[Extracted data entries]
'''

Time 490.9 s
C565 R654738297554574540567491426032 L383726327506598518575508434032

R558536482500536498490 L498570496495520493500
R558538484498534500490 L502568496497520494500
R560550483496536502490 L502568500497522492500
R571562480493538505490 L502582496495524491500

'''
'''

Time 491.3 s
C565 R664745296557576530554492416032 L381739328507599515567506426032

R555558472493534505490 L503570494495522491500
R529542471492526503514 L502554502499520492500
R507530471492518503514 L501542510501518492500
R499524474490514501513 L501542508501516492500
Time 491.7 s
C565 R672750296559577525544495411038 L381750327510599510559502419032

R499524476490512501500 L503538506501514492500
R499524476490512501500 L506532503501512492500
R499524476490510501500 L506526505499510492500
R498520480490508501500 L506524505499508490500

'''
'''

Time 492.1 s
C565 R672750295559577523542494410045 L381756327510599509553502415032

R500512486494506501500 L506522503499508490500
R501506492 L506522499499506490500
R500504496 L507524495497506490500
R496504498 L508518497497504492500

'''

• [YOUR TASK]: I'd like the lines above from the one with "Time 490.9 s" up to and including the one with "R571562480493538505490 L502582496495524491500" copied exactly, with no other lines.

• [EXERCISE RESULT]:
Time 490.9 s
C565 R654738297554574540567491426032 L383726327506598518575508434032

R558536482500536498490 L498570496495520493500
R558538484498534500490 L502568496497520494500
R560550483496536502490 L502568500497522492500
R571562480493538505490 L502582496495524491500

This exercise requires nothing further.